【コミカライズ原作】君とは二度、恋に落ちる〜初めましての彼に溺愛される理由〜

寧子さくら

ハンカチと告白(3)

 果たして、あの告白はなんだったのだろうか。そして、本当に私たちは付き合ったというのだろうか。未だ理解が追い付いていない頭で悩んで、数時間。部屋の中を右往左往しながら自問自答してみても、一向に答えは見つからない。
 その間にベッドサイドの誠の写真が目に入り、いたたまれない気持ちで写真立てを倒した。今、誠を見てると、なぜか昨夜のことを反省してしまうから。
 小鳥谷さんと別れてすぐに、先ほどの告白は冗談かとメッセージを送ってみたものの、この時間まで返信はなかった。

「まさか、からかわれた……?」

 日はあっという間に沈み、平日へのカウントダウンが始まっている。こんなことで、貴重な休日を無駄になんてしたくないのに。

「ダメだ、切り替えなきゃ……!」

 パンパン、と二度頬を抑えつけると、ちょうどベッドの上でスマートフォンが震え始める。表示は小鳥谷奏。散々待たされた上に鳴ったのは、電話の方だった。
 いきなり電話のハードルは高く躊躇うものの、もう一度彼とは話をする必要がある。スマートフォンを持ったまま深呼吸をすると、意を決して通話ボタンを押した。

「も、もしもし……」

 初っ端から失敗。声が裏返ってしまった。誤魔化すように二度、咳ばらいをすると、受話器越しにクスクスと笑い声が聞こえてきた。

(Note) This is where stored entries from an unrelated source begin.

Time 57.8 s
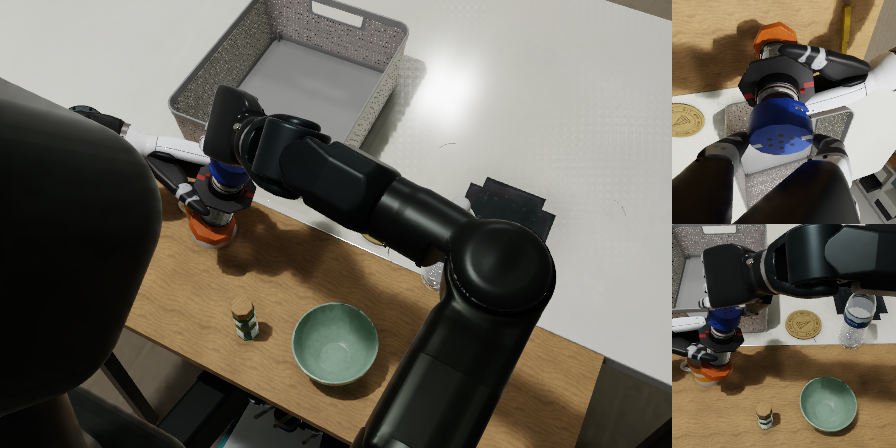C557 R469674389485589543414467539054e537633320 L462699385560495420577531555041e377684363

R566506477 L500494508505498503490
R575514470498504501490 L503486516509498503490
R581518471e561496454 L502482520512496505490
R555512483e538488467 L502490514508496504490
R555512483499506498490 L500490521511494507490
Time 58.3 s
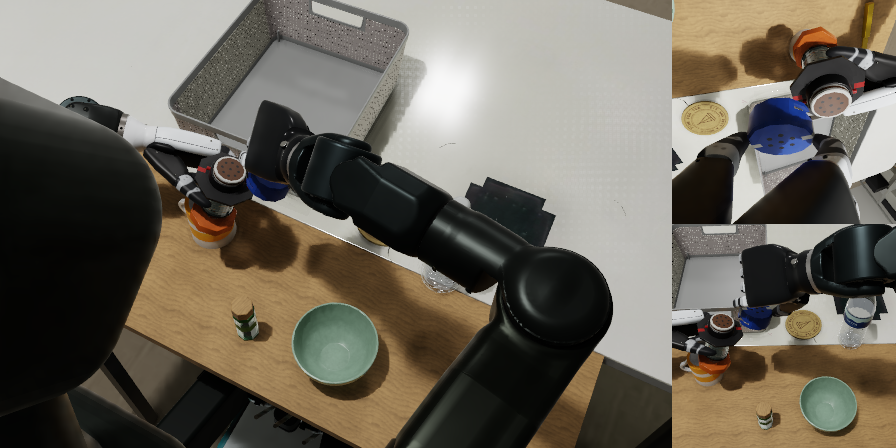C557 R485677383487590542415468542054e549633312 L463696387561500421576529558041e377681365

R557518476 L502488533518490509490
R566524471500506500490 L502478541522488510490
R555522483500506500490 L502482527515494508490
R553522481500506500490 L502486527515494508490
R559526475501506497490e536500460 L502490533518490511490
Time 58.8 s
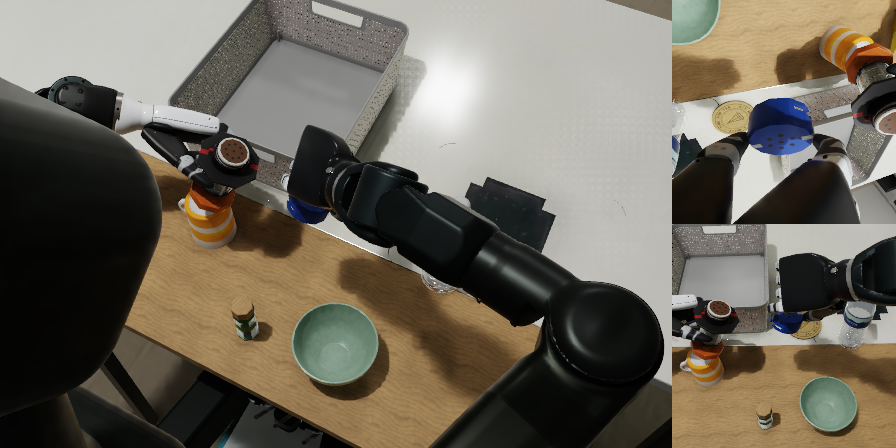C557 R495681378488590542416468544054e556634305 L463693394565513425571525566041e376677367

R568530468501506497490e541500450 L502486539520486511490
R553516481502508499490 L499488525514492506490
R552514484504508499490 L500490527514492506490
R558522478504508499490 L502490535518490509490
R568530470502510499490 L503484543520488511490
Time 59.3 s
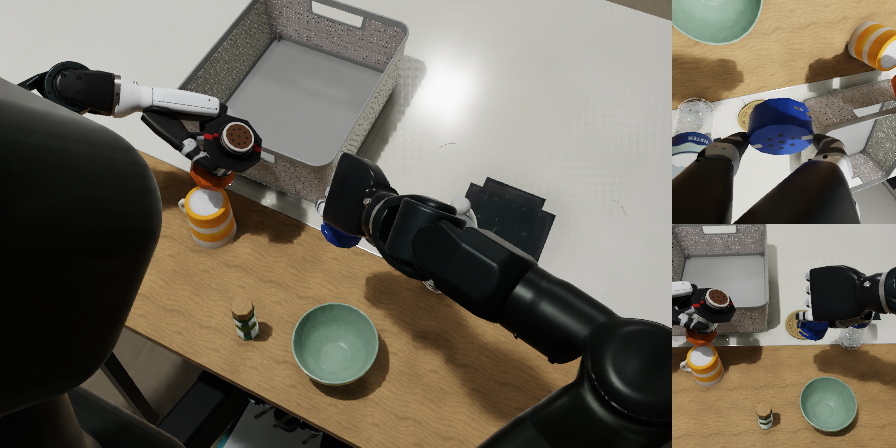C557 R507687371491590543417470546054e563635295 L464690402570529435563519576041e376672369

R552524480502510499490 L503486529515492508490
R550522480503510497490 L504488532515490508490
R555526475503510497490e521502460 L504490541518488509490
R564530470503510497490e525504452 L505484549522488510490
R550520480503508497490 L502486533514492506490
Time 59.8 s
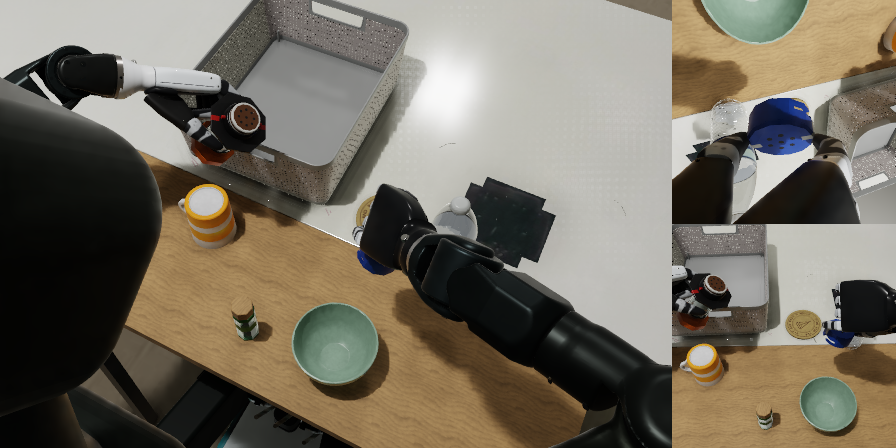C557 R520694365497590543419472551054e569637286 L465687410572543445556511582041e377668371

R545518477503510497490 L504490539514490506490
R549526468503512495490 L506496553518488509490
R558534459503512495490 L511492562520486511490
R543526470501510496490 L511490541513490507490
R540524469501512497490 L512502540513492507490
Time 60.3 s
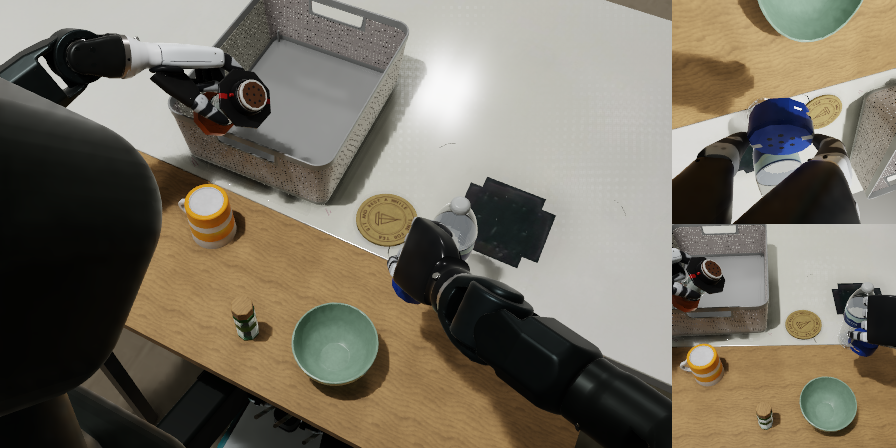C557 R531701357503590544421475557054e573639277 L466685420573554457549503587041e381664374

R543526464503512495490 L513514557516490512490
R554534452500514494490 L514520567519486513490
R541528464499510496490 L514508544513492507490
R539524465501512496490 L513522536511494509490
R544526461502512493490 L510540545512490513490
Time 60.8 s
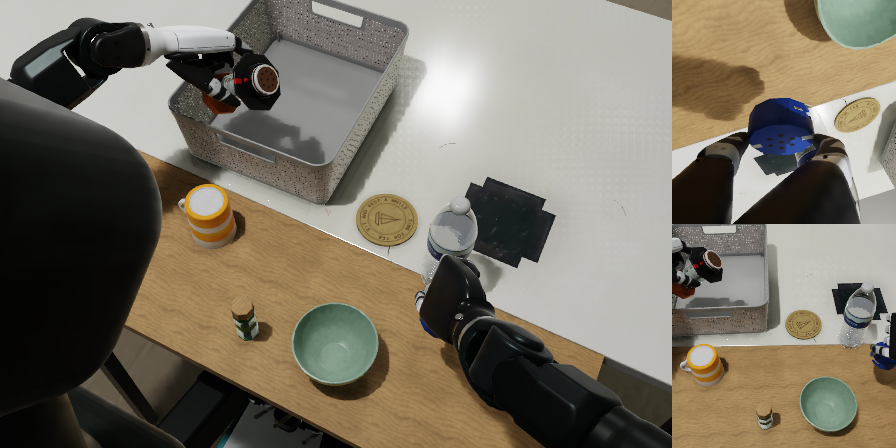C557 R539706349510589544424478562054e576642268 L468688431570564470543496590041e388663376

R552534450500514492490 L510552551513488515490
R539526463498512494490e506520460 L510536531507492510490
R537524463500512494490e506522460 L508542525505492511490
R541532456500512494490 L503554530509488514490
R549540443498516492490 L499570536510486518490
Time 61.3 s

『ごめんね、遅くなっちゃって。もしかして待っててくれた?』
「そんなんじゃないですけど……」

 図星だ。小鳥谷さんと別れてから、何も手につかず、ずっと待っていたのだから。

『すぐ返信したかったんだけど、文字じゃ伝わらないかなと思って、ちゃんと電話で話したかったんだ。今、家に帰ってきたところ』
「そう、ですか……お疲れ様です。あの、お疲れのところ申し訳ないですが、先ほどのことは……」
『もちろん冗談じゃないよ。さっきも言ったけど、俺花梨のこと好きになっちゃったから。もっと知りたいなって』
「っ……」

 躊躇いもなく告白をされて、言葉に詰まる。男性に告白されたことなんて、いつぶりかわからない。

「信じられません……」
『じゃあ、これから信じてよ』
「と言われましても、私のどこをそんなに……」

 たった二度会っただけの相手。一応、体は重ねているけれど。

『うーん、好きに理由って必要?』
「それは……まあ……?」
『そうだなぁ。初めから雰囲気も顔も可愛いなって思ってたけど、話してみたらすごく話しやすくて気が合うなって。仕事への姿勢も尊敬できるし。あとは……抱いてみたらすごく可愛かった』
「なっ……!」
『特に声が好き。普段の声も可愛いけど、ベッドでの声はもっと可愛くて――』
「も、もうわかりました! 十分です!」

 一体私は何を聞かされているのだろうか。いや、自分から尋ねたのだけれども。
 小鳥谷さんは「もういいの? まだまだあるのにな」なんて笑っていたけれど、完全にからかわれている気しかしなくて、それ以上は阻止した。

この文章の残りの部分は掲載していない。